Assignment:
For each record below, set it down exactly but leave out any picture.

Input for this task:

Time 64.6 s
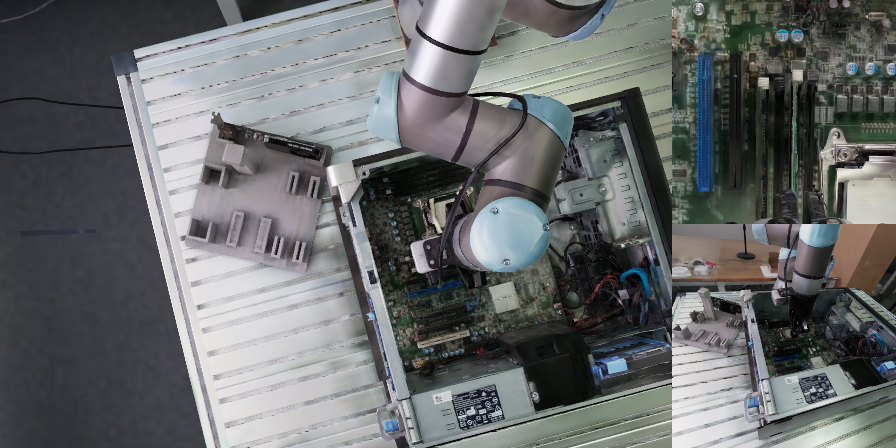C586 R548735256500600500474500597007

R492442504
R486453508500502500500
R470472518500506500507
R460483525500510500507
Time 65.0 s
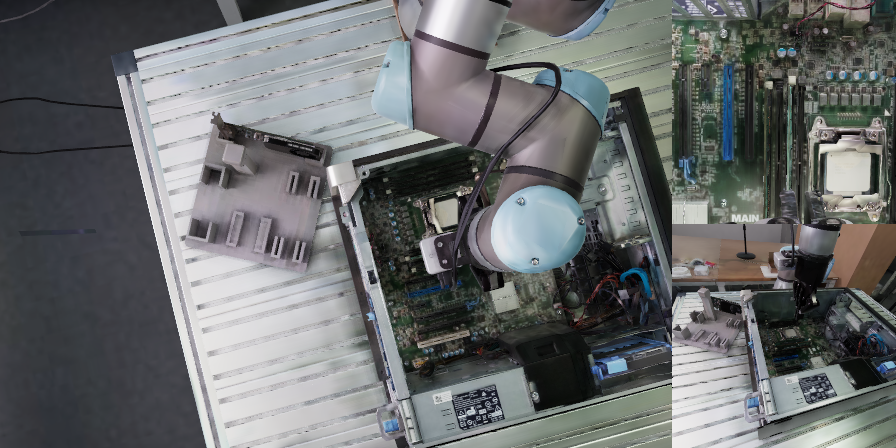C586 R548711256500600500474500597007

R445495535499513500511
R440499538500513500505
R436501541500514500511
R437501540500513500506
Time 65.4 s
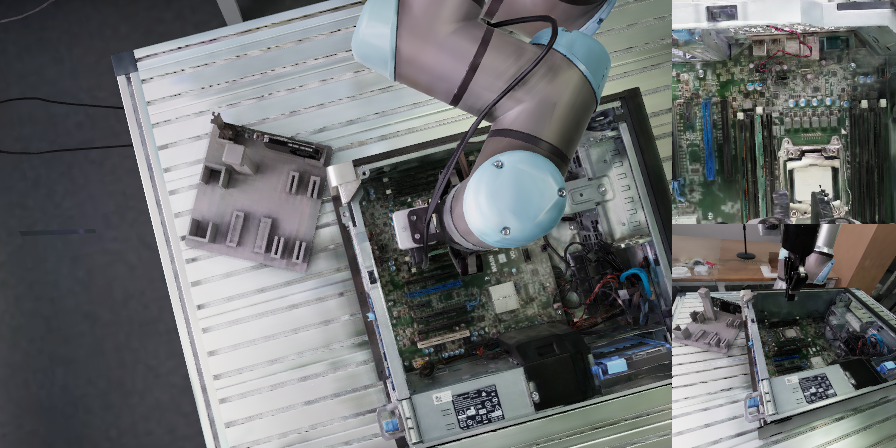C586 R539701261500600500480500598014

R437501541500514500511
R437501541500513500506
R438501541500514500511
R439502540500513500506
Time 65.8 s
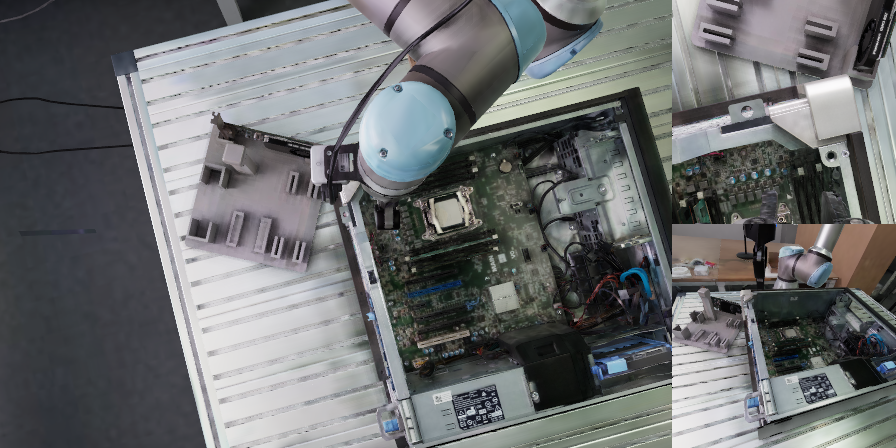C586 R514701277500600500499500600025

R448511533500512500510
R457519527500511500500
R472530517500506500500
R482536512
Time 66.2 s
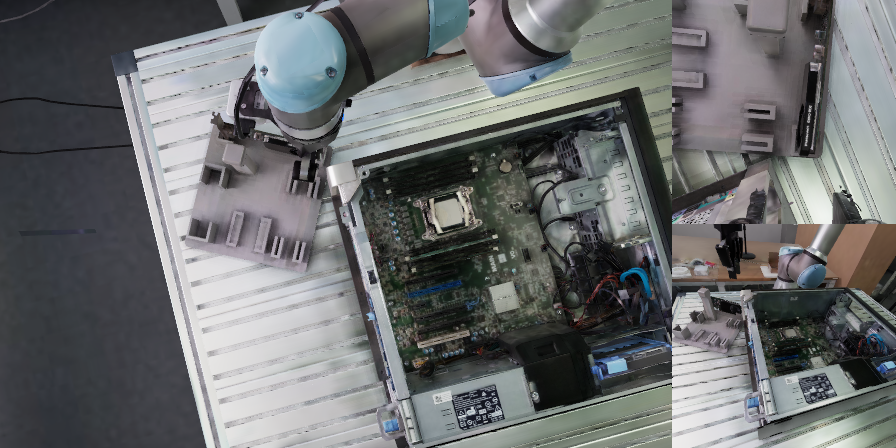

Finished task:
Time 64.6 s
C586 R548735256500600500474500597007

R492442504
R486453508500502500500
R470472518500506500507
R460483525500510500507
Time 65.0 s
C586 R548711256500600500474500597007

R445495535499513500511
R440499538500513500505
R436501541500514500511
R437501540500513500506
Time 65.4 s
C586 R539701261500600500480500598014

R437501541500514500511
R437501541500513500506
R438501541500514500511
R439502540500513500506
Time 65.8 s
C586 R514701277500600500499500600025

R448511533500512500510
R457519527500511500500
R472530517500506500500
R482536512
Time 66.2 s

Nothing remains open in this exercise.